Well, at least you weren't wearing a tight dress.

Val had bought you a new dress; high-waisted, with an assortment of drop-cut gems glued all over the chest area. The fabric was a rich blue. It was beautiful, really. But it looked to constricting. And you didn't even like wearing dresses. Val insisted.

"If you like it so much, why don't you just wear it?", you scoff, flinging it at him. And so, the two of you arrived at the party. You, wearing a simple white jumpsuit and black party coat, and him, the tight dress. It was a bit short for him, barely reaching down to the middle of his thighs, but it still looked really good. 

"You should wear dresses more often. They suit you", you remarked in the limo to the party. He squeezed your hand tightly. "Honey... I can't... breathe!", he sputtered. You shrugged. "Eh. I didn't want to wear it, so it was either me or you."

"I'm being serious!"

You made a clicking noise with your tongue. "Fine. I'll make up for it. But you'll have to stop with the complaining."
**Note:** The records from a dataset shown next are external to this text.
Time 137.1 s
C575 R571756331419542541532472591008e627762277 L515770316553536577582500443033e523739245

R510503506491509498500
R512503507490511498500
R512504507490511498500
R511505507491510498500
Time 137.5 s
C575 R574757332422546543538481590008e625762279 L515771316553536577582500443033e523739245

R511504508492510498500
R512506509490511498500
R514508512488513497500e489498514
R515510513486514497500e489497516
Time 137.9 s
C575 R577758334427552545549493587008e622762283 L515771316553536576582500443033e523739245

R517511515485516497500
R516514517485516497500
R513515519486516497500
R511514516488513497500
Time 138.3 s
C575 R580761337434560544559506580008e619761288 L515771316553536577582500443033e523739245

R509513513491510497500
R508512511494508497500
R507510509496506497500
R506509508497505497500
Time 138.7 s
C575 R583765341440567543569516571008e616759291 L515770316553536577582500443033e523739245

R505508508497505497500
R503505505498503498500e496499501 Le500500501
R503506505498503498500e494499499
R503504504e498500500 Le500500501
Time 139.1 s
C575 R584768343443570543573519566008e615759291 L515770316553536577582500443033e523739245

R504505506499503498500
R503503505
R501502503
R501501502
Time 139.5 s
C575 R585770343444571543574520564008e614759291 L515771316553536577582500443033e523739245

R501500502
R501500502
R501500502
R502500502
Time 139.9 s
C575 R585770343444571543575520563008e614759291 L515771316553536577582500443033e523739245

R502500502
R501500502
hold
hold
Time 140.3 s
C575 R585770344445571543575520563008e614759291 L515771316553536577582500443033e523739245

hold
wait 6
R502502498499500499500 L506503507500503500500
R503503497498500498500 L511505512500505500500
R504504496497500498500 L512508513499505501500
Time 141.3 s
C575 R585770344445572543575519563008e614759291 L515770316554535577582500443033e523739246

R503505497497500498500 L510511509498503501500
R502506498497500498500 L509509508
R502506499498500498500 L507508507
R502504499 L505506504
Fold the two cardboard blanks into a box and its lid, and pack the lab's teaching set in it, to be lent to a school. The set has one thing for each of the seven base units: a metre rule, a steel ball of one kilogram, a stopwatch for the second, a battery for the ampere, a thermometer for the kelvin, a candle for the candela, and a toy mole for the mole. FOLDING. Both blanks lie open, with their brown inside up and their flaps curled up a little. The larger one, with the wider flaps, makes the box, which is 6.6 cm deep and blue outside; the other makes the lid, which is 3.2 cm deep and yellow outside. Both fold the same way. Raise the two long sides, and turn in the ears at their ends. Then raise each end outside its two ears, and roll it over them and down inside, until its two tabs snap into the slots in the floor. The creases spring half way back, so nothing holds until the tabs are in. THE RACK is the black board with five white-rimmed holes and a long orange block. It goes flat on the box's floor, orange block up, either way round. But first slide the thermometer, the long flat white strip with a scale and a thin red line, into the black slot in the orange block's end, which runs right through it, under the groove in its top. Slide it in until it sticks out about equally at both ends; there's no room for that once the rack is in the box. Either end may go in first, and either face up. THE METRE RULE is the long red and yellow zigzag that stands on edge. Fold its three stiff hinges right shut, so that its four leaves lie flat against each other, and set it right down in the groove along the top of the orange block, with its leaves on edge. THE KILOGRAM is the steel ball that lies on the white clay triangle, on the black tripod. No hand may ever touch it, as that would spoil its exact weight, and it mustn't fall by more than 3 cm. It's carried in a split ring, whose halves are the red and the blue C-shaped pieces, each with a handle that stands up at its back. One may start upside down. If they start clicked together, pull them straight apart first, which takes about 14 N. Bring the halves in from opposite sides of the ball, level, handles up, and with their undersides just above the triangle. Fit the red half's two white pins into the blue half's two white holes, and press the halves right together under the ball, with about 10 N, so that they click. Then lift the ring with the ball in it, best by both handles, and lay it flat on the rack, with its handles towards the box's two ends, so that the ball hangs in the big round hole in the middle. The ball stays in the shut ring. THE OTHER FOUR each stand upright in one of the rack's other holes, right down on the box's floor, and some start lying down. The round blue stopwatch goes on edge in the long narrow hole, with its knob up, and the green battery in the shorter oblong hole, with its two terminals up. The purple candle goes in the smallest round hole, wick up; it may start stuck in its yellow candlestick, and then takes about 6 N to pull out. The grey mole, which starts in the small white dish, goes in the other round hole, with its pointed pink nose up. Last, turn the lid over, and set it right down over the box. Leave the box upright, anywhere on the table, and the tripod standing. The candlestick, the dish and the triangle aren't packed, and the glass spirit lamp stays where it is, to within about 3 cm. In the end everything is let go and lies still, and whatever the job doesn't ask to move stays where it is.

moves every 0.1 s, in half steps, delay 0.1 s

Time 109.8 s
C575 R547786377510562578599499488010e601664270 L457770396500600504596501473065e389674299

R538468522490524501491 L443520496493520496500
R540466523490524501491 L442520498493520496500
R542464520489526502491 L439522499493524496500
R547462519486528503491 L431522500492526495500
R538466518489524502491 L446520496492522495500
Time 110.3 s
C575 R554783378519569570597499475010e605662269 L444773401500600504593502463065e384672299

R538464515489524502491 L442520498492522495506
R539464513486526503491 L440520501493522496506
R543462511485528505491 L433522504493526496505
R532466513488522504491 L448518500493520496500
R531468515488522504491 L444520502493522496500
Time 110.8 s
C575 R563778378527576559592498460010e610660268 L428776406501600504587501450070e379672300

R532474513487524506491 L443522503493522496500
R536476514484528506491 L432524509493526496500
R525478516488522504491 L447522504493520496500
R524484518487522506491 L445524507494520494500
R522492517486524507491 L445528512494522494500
You knew what he wanted you to do to get him to shut up. You slid off your seat onto the carpeted floor, re-positioning yourself so that you were on your knees with your head at his crotch. While lifting up the hem of the dress, you looked him straight in the eyes.

"Let's make this quick, alright, Babe?"

~

Why did Val have to wear that specific top hat? Of all of them, why the stupid showoff-y one with all the feathers? You sighed in annoyance as you flicked a piece of feather fluff off your shoulder for the umpteenth time. Being paraded around by Val wasn't any fun, and no amount of sparkling wine was going to change that.